Direct Primary Care is a healthcare model where you pay a flat monthly membership fee directly to your doctor. By bypassing insurance, the physician-patient relationship becomes the focal point, allowing for unrushed 30-60 minute appointments, same-day access, and direct communication by text, call, or email without co-pays.

The gem

What if going to the doctor felt simpler? You know the monthly cost. You have more time during visits. You can reach your doctor when questions come up. No surprise bills afterward. That's Bluebonnet: $99/month, no copays for routine care.

Why

The ick explains DPC like a brochure, with insider language: "healthcare model," "bypassing insurance," "physician-patient relationship becomes the focal point." The gem turns the same information into the patient's actual experience. Patients don't need to understand the model to want what it gives them.

Round 05 of 5

Tell your switch story without making it about the old one

Why-I-left-fee-for-service posts, founder stories, "About me" pages.

The ick

Why I left fee-for-service medicine: 15-minute appointments.
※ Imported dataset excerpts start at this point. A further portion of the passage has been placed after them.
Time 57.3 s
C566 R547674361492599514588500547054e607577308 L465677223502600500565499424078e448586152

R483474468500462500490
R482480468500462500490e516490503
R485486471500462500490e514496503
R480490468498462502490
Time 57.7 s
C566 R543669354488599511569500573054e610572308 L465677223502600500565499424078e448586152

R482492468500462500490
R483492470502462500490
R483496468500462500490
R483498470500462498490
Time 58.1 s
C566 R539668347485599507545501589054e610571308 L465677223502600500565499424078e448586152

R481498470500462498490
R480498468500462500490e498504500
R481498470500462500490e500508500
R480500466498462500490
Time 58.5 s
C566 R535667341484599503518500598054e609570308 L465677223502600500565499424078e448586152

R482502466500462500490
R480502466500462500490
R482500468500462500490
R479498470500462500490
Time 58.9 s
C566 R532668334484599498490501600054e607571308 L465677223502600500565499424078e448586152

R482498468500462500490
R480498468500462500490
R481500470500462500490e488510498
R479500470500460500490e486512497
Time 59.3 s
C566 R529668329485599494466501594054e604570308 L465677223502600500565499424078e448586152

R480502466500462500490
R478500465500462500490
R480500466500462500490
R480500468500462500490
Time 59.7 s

Prior auths. Insurance denials. Documentation burnout. I couldn't take care of my patients the way they deserved.

The gem

People ask me why I switched to DPC. The honest answer is about time. I wanted to be a doctor who remembers details about your family between visits. That requires fewer patients and longer appointments. That's the whole model.

Why

Same backstory, different posture. The ick is a list of what was broken in the old system. Even without naming anyone, it still frames the switch as getting away from something. The gem reframes the same story as a choice toward something specific: time, memory, fewer patients. Quiet confidence wears better.